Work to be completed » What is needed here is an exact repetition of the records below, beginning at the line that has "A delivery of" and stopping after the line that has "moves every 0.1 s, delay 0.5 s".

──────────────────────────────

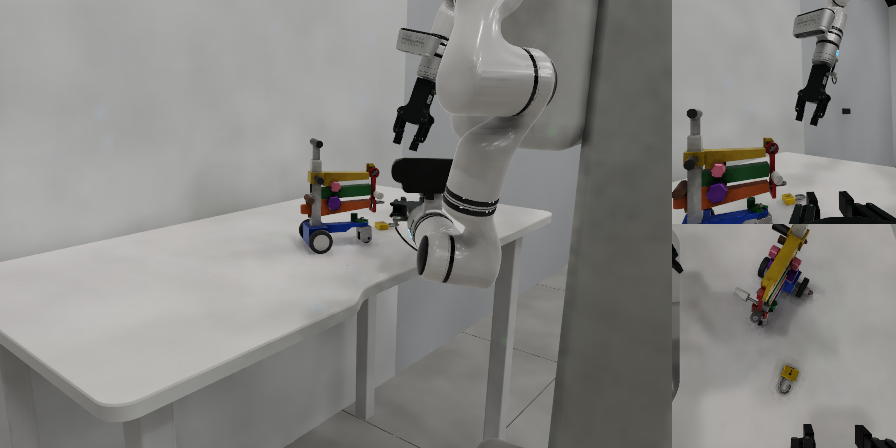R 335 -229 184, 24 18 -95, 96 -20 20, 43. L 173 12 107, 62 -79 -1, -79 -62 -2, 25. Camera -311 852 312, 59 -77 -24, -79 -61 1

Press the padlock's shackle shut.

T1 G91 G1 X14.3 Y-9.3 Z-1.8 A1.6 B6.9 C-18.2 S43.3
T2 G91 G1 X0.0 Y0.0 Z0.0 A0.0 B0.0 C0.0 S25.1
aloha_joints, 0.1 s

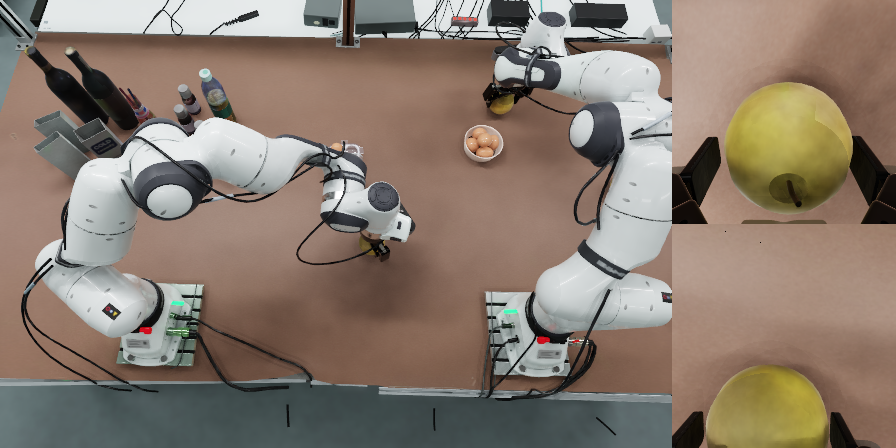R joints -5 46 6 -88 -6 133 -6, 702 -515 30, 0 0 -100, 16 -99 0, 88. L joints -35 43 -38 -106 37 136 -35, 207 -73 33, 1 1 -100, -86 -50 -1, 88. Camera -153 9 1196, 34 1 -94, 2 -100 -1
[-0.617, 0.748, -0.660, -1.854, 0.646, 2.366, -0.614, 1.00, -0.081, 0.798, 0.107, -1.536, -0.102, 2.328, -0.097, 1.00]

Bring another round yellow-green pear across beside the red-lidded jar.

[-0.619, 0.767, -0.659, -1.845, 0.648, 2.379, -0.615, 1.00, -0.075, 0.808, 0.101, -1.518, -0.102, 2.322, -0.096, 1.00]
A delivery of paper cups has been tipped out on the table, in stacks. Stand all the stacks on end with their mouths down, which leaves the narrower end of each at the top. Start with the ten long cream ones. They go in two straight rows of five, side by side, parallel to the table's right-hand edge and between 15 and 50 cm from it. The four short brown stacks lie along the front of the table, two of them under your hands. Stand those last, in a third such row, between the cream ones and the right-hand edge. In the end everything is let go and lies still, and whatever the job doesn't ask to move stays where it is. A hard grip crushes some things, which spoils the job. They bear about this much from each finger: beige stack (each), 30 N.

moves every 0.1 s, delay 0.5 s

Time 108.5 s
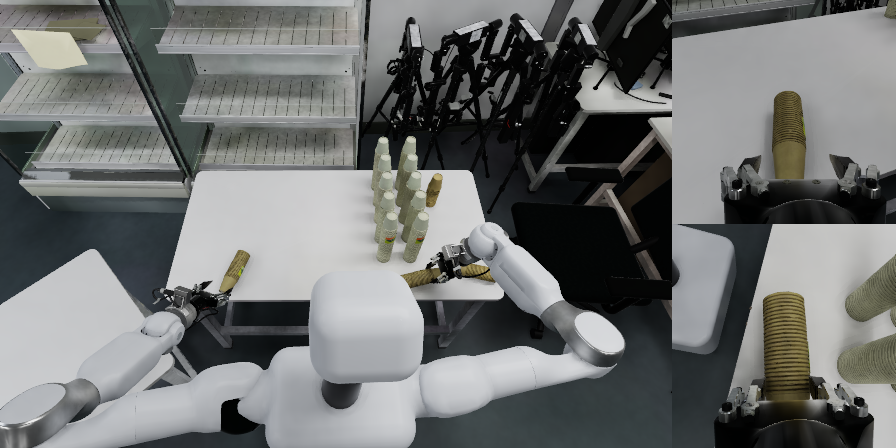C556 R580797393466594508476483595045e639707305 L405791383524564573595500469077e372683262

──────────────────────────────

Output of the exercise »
A delivery of paper cups has been tipped out on the table, in stacks. Stand all the stacks on end with their mouths down, which leaves the narrower end of each at the top. Start with the ten long cream ones. They go in two straight rows of five, side by side, parallel to the table's right-hand edge and between 15 and 50 cm from it. The four short brown stacks lie along the front of the table, two of them under your hands. Stand those last, in a third such row, between the cream ones and the right-hand edge. In the end everything is let go and lies still, and whatever the job doesn't ask to move stays where it is. A hard grip crushes some things, which spoils the job. They bear about this much from each finger: beige stack (each), 30 N.

moves every 0.1 s, delay 0.5 s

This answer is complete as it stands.